Egli rivendica istituti fondamentali del liberalismo con la sua concezione di un “costume” liberale che lo avvicinano ai giacobini più che ai suoi tempi. “La libertà di stampa è postulato primo del liberalismo; essa può tralignare, ma anche in questo caso serve a distruggere il servilismo nei riguardi dell’autorità come tale” 114.
In ogni aspetto della lotta politica la sua visione è sempre ideologica. L’autore conclude valutando in termini complessivamente favorevoli e positivi l’evoluzione del pensiero di Gramsci ed infine anche l’utilizzazione finale dei suoi testi: “Non è ancora un’articolata filosofia liberale del socialismo, ne è sicuramente l’imprescindibile punto di partenza etico. I quaderni sono l’inizio di una costruzione teorica in positivo che chi entrò in carcere come segretario del ‘Partito comunista d’Italia. Sezione della Terza Internazionale’ non ebbe il tempo di portare al suo pieno svolgimento….Le stranezze della storia. A partire dal 1947, anno della pubblicazione dell’edizione togliattiana delle Lettere, accadde un evento paradossale e imprevedibile: gli scritti del ‘comunista’ Gramsci svolsero il ruolo di oggettivo cavallo di Troia di elementi di liberalismo in un universo di pensiero antitetico al liberalismo. L’astuto Togliatti ne fu l’Ulisse, difficile dire quanto consapevole” 113-114.
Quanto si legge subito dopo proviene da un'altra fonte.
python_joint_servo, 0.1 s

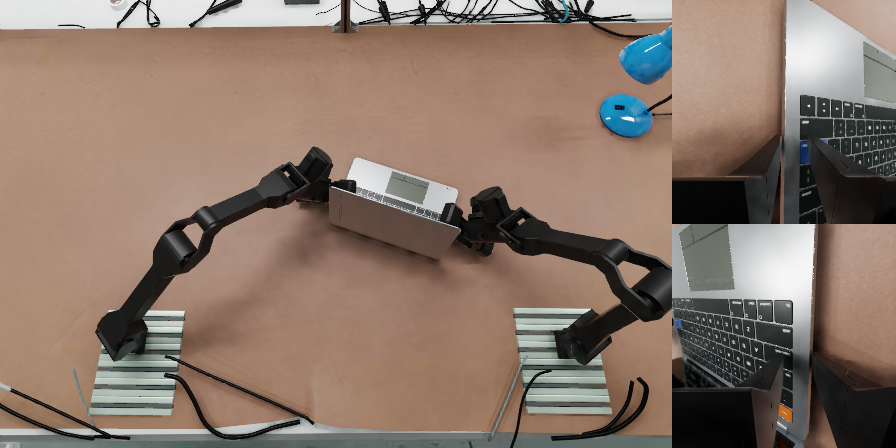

E così l’autore tende a salvare ed assolvere capra e cavoli nel quadro della perdurante storia dell’ideologia nazionale.
Da questa ricostruzione si può concludere riaffermando la completa estraneità del partito nuovo edificato dai centristi togliattiani sul lascito gramsciano ad ogni relazione o collegamento col partito sezione della III Internazionale fondato a Livorno. La controrivoluzione si sceglie i suoi e anche le sue forme ideologiche tornando suddita del pensiero dominante: quella della Sinistra fu è e sarà altra storia ed altro programma.